Hij schreef dat er helemaal niets mogelijks was, ook geen zelfmoord. Er
school geen wijsheid, schoonheid of gelijk in de zelfgekozen dood.
Natuurlijk kwam het wel eens in me op te denken dat Rigaut een zeer
goed schrijvende depressieveling was. Iemand die ook veel banaal psychologisch
gedoe verzweeg en zijn zelfdestructieve somberheid mystificeerde.
Maar de teksten van Rigaut betrapten me. Op een geloof in ontsnapping, een
verlossing van de verlorenheid, de totale en pijnlijke vervreemding van eigen
lichaam, familie, vrienden, studie, land, ja, zelfs mijn handschrift en mijn
eigen taal. Wat was die remedie? Het kon het maar één ding zijn: schrijver
worden. Dan zou ik al die verwarring, banaliteiten, illusies en schijnheiligheden
om me heen en in mezelf kunnen verdragen. Sterker, die zou ik gebruiken
als brandstof voor mijn vreugdevuren, mijn werk. Dat was iets dat ik net
hardop durfde te zeggen.
Rigaut vond dat je je niet met de schone letteren van het leven kon afmaken.
‘Jullie zijn allemaal dichters’, schreef hij tegen zijn surrealistische vrienden,
‘maar ik sta aan de kant van de dood.’ En zijn stijl, de vernietiging van
zijn geschriften, de nonchalance waarmee hij ze neerschreef, zijn onverantwoorde
levensstijl en zeer zorgvuldig uitgevoerde verdwijning gaven een
groot moreel gewicht aan die diagnose van de futiliteit van alle kunst.

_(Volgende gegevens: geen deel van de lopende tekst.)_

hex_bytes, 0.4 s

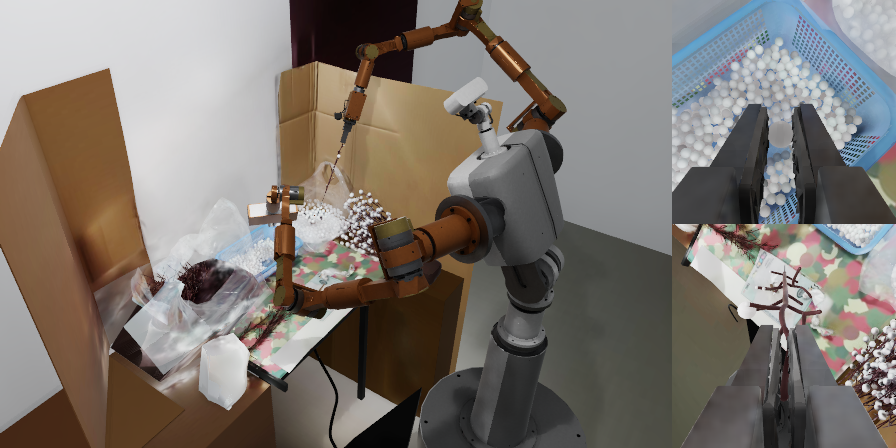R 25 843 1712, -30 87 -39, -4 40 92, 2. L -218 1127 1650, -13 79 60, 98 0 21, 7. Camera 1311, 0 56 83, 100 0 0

Wat bang maakte, zonder dat ik het wilde toegeven, was de gedachte dat
het helemaal mis kon lopen. Stel nou dat ik niet de schrijver kon worden, die
door zijn werk het leven op dragelijke afstand hield en de waarheid onbesmet
kon laten. Dan zou er een moment kunnen komen waarop ik geen procedures,
gewoontes of vluchtwegen meer zag om te ontkomen aan de vaststelling
dat je slecht, mislukt, onwaardig was. Dat je niet mocht bestaan en moest
worden opgeruimd, weggpoetst, dat je maar beter je eigen zeep kon zijn. Dan
zou ik exact op het punt van Rigaut uitkomen.
Het einde van het verhaal bepaalt de positie, de waarde, de betekenis van
alle voorgaande handelingen en uitspraken. De slingerende weg die het verhaal
is geweest botst op een hemelhoge spiegel, waarin de luisteraar/toeschouwer/
lezer op slag perspectief heeft op de afgelegde weg, het landschap
waardoor de weg liep en de voorvallen die hij zich herinnert, gedwongen als
hij daartoe is door de botsing op de spiegel. Het einde geeft vorm en activeert
tegelijkertijd het raderwerk van dubbelzinnigheden dat in het vertelde en verzwegene
meedraait. In de spiegel van het einde kan hij zichzelf of een deel
van zichzelf voorstellen als onderdeel van het verhaal.
Rigaut, weet ik nu, hoefde geen schrijver te worden, te kunnen worden of
te willen worden. Hij zag zich ertoe genoodzaakt van zichzelf een personage
te maken en van zijn leven een verhaal. In zijn rigoreuze verlangen naar zuiverheid
werden leven en schrijven onmogelijk. Het enige dat hem restte was
het notuleren van zijn verdwijning en het vormgeven van zijn einde. Niet
omdat hij daar enig heil van verwachtte, maar om groter te worden dan hij
als levende ooit kon zijn. Hij schreef ‘je serai un grand mort’. En hij veranderde
zichzelf in een personage in de dadaïstische roman die de wereld is.
Rigaut was de dada-metafysicus van de mislukking, die voor ons het leven
inlijstte als een ready made. Door zijn zorgvuldig vormgegeven einde en subliem
geschreven ondertitels, werkt de mythe Rigaut in de tijd zoals
Manzoni’s sokkel van de wereld in de ruimte.